Рощин слушал, опустив глаза. Пальцы его, державшие папироску, дрожали. Тетькин ковырял горчичное пятно на скатерти.

— Так вот, — уж атамана нет в живых, цвет казачьей знати закопан в овраге за городом, — кровь на ступенях возопила об отмщении. Власть бедноты… Персонально мне безразлично — гуталин ли варить или еще что другое… Вышел живым из мировой войны и ценю одно — дыхание жизни, извините за сравнение: в окопах много книг прочел, и сравнения у меня литературные… Так вот… (Он оглянулся на дверь и понизил голос.) Примирюсь со всяким строем жизни, если увижу людей счастливыми… Не большевик, поймите, Вадим Петрович… (Опять руки — к груди.) Мне самому много не нужно: кусок хлеба, щепоть табаку да истинно душевное общение… (Он смущенно засмеялся.) Но в том-то и дело, что у нас рабочие ропщут, про обывателей и не говорю… О военном комиссаре, товарище Бройницком, слыхали? Мой совет: увидите — мчится его автомобиль, — прячьтесь. Выскочил он немедленно после взятия Ростова. Чуть что: «Меня, кричит, высоко ценит товарищ Ленин, я лично телеграфирую товарищу Ленину…» Окружил себя уголовным элементом, — реквизиции, расстрелы. По ночам на улицах раздевают кого ни попало. Ведет себя как бандит… Что же это такое? Куда идет реквизированное?.. И, знаете, ревком с ним поделать ничего не может. Боятся… Не верю я, чтобы он был идейным человеком… Пролетарской идее он больше вреда наделает, чем… (Но тут Тетькин, видя, что далеко зашел, отвернулся, сопнул и опять, уже без слов, стал прикладывать руки к груди.)

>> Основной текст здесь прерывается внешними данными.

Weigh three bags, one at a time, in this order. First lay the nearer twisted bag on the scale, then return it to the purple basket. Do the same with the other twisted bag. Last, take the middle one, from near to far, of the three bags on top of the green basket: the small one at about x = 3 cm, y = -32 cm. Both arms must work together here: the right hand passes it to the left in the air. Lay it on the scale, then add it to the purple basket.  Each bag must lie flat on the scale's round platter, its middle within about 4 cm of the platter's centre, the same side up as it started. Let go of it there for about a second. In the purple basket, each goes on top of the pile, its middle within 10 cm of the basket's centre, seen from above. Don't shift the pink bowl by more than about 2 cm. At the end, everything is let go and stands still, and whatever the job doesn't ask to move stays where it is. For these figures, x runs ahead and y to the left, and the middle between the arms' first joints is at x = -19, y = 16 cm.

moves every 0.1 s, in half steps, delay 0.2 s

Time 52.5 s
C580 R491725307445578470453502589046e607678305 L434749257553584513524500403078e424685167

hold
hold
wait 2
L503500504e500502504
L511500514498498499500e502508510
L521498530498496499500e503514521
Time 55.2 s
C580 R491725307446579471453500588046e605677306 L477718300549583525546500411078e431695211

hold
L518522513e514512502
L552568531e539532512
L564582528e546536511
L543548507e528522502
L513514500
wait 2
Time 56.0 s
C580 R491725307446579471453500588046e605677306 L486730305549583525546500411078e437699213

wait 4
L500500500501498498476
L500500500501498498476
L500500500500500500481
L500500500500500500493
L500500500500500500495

— Я вас не понимаю, господин подполковник, — проговорил Рощин холодно. — Разные там Бройницкие и компания и есть Советская власть девяносто шестой пробы… Их не оправдывать, — бороться с ними, не щадя живота…

— Во имя чего-с? — поспешно спросил Тетькин.

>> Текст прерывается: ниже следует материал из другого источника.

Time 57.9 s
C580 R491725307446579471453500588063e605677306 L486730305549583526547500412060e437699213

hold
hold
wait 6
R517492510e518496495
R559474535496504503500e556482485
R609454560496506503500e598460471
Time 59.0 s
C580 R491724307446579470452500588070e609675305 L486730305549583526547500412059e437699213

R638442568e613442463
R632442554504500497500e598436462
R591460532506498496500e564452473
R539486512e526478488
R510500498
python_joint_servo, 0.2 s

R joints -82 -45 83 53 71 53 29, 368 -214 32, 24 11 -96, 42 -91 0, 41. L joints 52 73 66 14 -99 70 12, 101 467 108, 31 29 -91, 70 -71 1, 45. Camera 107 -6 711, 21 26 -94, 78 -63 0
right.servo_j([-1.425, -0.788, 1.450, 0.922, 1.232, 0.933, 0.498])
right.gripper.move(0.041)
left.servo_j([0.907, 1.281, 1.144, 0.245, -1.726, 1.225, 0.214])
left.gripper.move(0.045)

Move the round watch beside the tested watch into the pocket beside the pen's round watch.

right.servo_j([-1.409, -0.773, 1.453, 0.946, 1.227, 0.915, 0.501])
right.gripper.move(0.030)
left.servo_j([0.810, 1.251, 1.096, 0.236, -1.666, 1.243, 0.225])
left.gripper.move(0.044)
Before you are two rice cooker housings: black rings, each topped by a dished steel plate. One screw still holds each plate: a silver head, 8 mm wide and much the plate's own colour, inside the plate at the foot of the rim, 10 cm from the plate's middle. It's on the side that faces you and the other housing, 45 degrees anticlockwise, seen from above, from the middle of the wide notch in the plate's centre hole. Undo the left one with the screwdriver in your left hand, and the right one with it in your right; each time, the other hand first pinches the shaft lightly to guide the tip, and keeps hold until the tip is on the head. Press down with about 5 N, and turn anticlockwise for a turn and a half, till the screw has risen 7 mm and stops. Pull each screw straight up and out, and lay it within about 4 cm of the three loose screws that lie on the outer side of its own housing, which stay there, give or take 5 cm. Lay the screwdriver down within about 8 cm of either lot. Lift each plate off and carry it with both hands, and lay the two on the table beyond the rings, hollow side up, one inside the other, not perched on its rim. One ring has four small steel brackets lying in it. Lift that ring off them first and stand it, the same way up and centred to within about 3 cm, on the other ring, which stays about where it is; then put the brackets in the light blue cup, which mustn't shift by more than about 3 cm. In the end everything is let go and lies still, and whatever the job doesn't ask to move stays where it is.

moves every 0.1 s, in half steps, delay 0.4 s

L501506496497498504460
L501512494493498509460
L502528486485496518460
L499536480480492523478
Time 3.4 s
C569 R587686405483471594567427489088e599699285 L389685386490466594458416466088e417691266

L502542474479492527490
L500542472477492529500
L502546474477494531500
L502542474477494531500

— Во имя великой России, господин подполковник.

— А что это такое-с? Простите, я по-дурацки спрошу: великая Россия, — в чьем, собственно, понимании? Я бы хотел точнее. В представлении петроградского высшего света? Это одно-с… Или в представлении стрелкового полка, в котором мы с вами служили, геройски погибшего на проволоках? Или московского торгового совещания, — помните, в Большом театре Рябушинский рыдал о великой России? Это — уже дело третье. Или рабочего, воспринимающего великую Россию по праздникам из грязной пивнушки? Или — ста миллионов мужиков, которые…

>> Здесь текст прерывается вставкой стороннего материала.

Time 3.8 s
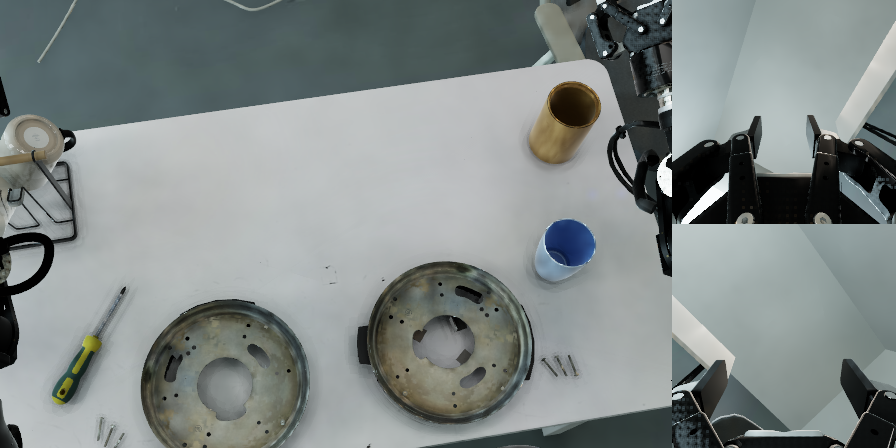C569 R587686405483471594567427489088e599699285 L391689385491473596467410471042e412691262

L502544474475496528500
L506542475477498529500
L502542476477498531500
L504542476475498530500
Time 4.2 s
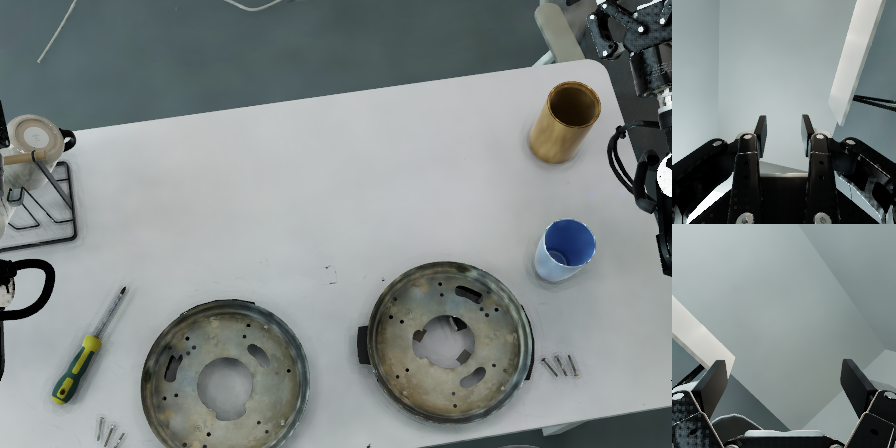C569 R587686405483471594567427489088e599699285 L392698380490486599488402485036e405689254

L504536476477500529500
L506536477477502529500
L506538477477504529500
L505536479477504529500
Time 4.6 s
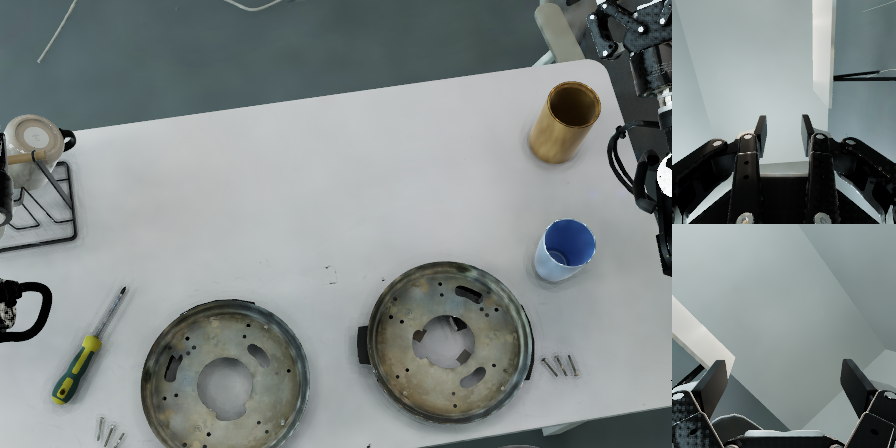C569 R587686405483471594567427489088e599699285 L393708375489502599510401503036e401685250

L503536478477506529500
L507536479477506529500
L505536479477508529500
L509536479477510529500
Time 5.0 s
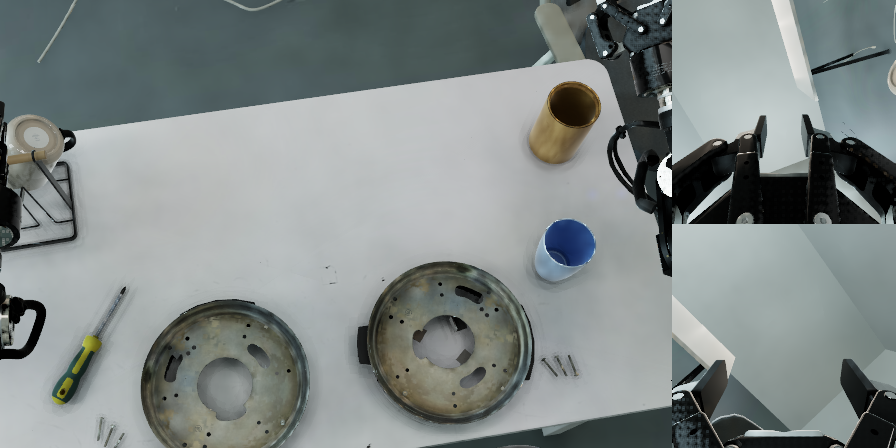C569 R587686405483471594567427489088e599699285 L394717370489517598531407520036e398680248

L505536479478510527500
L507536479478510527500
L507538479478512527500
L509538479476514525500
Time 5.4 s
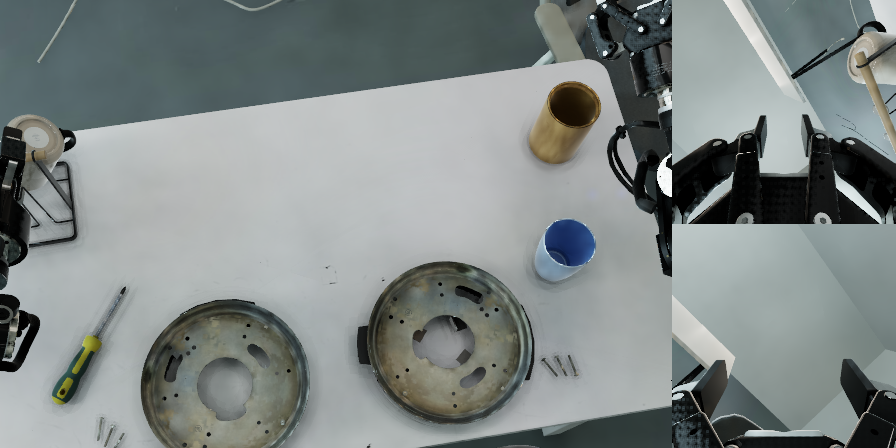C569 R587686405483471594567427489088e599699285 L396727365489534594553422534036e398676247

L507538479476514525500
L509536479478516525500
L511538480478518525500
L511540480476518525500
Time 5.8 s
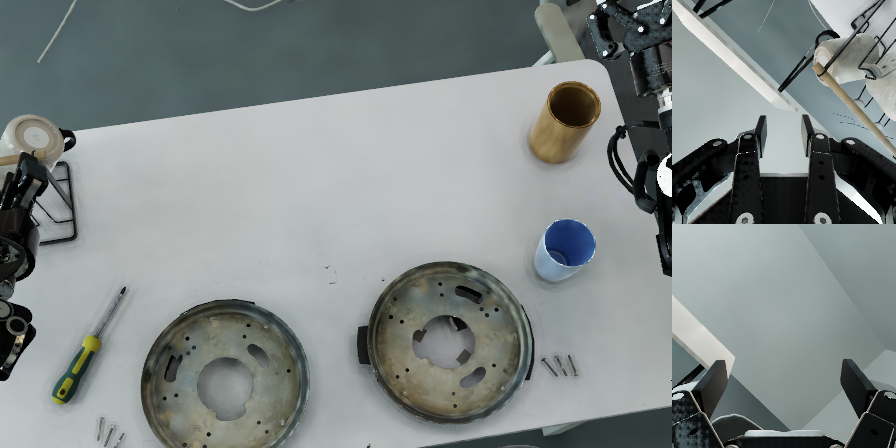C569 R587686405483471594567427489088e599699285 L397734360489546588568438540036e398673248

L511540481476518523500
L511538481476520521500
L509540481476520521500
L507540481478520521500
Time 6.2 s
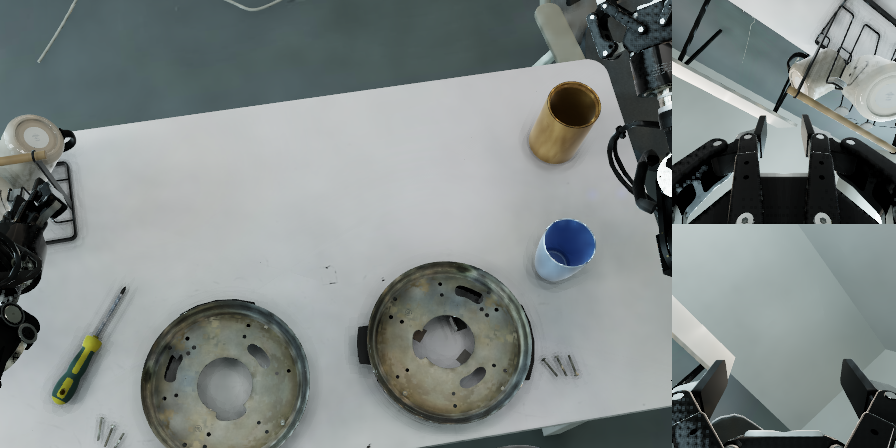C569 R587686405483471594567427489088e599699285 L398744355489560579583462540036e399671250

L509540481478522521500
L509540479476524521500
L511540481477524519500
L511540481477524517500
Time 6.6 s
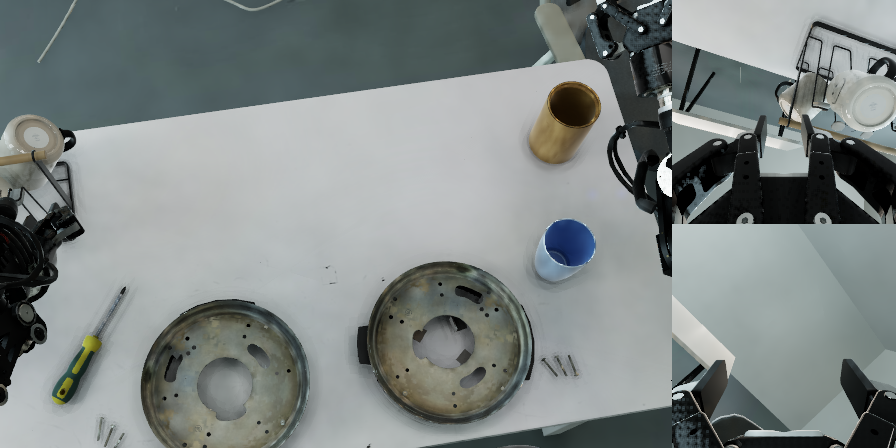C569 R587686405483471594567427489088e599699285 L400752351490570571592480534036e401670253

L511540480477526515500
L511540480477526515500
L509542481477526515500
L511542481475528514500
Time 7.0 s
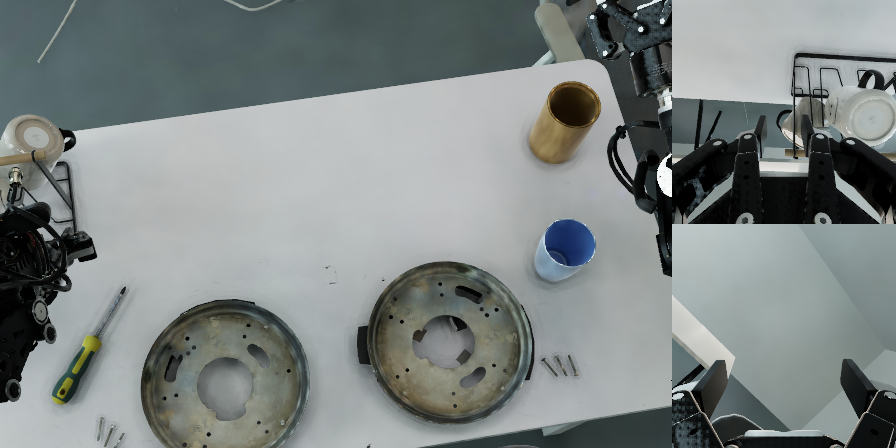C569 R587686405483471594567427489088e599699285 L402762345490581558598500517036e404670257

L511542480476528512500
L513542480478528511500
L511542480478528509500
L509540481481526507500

— Да, черт вас возьми… (Катя быстро под столом сжала Рощину руку.) Простите, подполковник. До сих пор мне было известно, что Россией называлась территория в одну шестую часть земного шара, населенная народом, прожившим на ней великую историю… Может быть, по-большевистскому это и не так… Прошу прощения… (Он горько усмехнулся сквозь трудно подавленное раздражение.)

— Нет, именно так-с… Горжусь… И лично я вполне удовлетворен, читая историю государства Российского. Но сто миллионов мужиков книг этих не читали. И не гордятся. Они желают иметь свою собственную историю, развернутую не в прошлые, а в будущие времена… Сытую историю… С этим ничего не поделаешь. К тому же у них вожди — пролетариат. Эти идут еще дальше — дерзают творить, так сказать, мировую историю… С этим тоже ничего не поделаешь… Вы меня вините в большевизме, Вадим Петрович… Себя я виню в созерцательности, — тяжелый грех. Но извинение — в большой утомленности от окопной жизни. Со временем надеюсь стать более активным и тогда, пожалуй, не возражу на ваше обвинение…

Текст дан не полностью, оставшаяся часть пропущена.